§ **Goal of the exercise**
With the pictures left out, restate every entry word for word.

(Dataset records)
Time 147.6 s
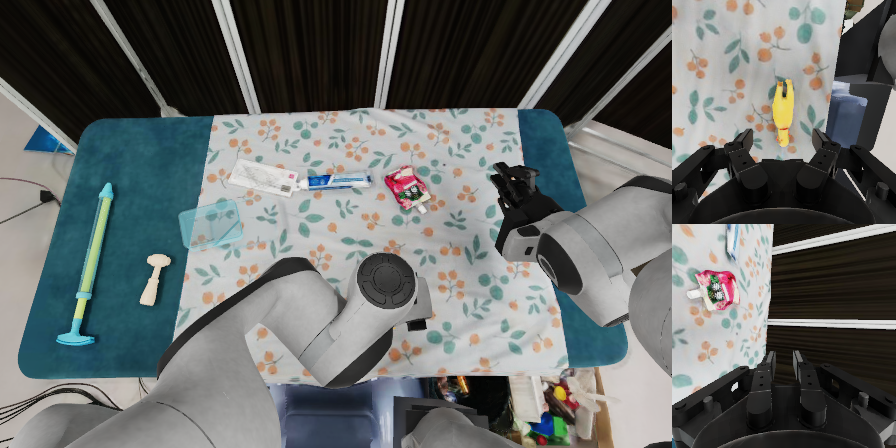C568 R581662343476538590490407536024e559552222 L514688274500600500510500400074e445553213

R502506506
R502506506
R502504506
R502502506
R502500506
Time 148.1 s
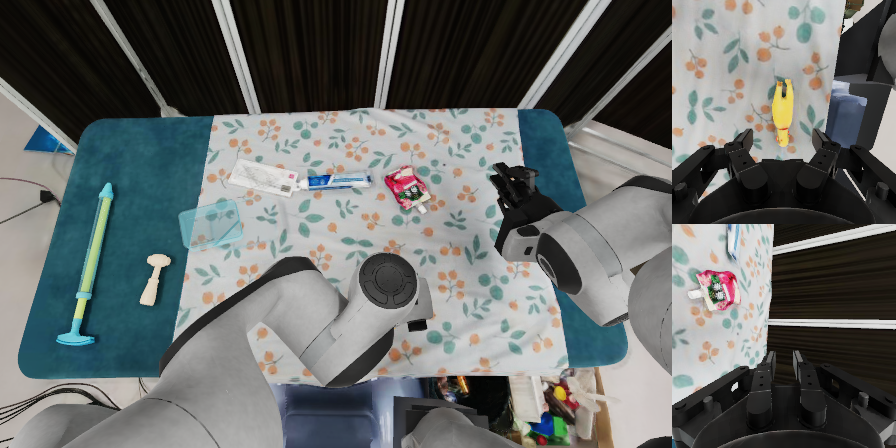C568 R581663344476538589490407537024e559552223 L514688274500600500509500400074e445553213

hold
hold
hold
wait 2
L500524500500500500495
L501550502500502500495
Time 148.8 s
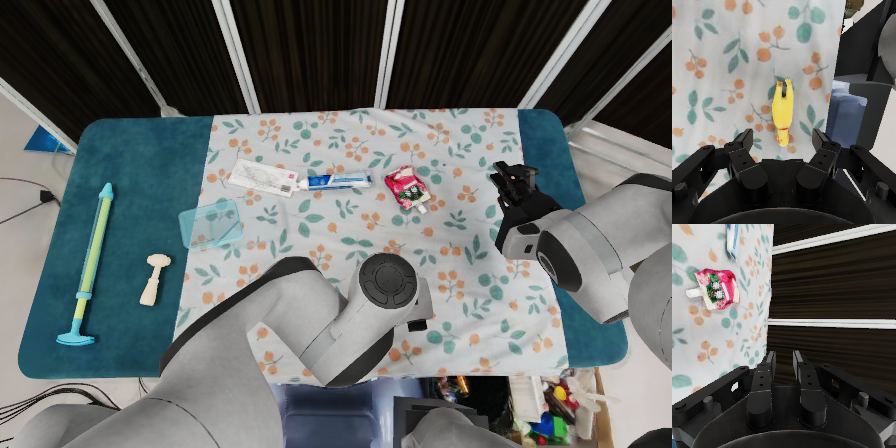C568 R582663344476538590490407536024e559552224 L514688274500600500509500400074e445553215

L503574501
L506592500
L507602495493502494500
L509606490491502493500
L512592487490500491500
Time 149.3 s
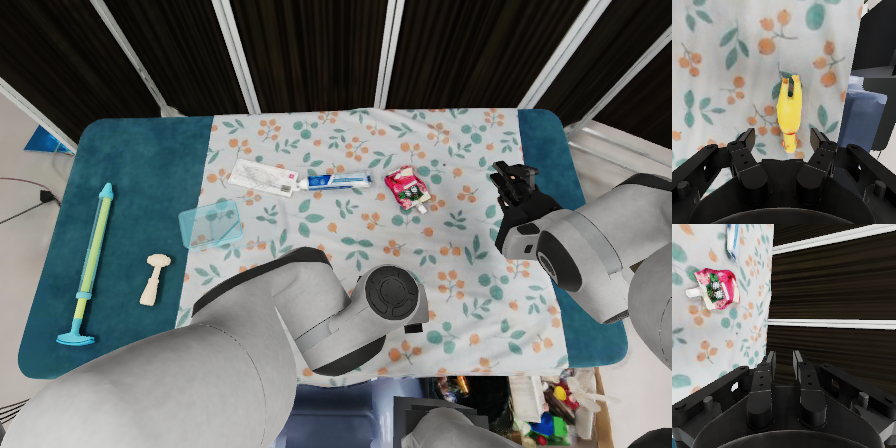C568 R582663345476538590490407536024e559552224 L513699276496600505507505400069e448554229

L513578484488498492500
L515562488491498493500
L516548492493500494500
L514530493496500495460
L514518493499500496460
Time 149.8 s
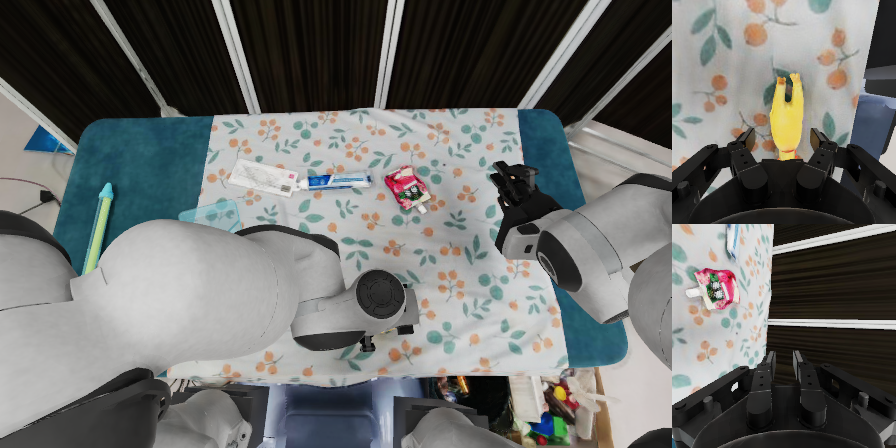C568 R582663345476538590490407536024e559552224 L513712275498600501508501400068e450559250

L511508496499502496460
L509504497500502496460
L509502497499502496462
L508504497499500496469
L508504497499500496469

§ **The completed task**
Time 147.6 s
C568 R581662343476538590490407536024e559552222 L514688274500600500510500400074e445553213

R502506506
R502506506
R502504506
R502502506
R502500506
Time 148.1 s
C568 R581663344476538589490407537024e559552223 L514688274500600500509500400074e445553213

hold
hold
hold
wait 2
L500524500500500500495
L501550502500502500495
Time 148.8 s
C568 R582663344476538590490407536024e559552224 L514688274500600500509500400074e445553215

L503574501
L506592500
L507602495493502494500
L509606490491502493500
L512592487490500491500
Time 149.3 s
C568 R582663345476538590490407536024e559552224 L513699276496600505507505400069e448554229

L513578484488498492500
L515562488491498493500
L516548492493500494500
L514530493496500495460
L514518493499500496460
Time 149.8 s
C568 R582663345476538590490407536024e559552224 L513712275498600501508501400068e450559250

L511508496499502496460
L509504497500502496460
L509502497499502496462
L508504497499500496469
L508504497499500496469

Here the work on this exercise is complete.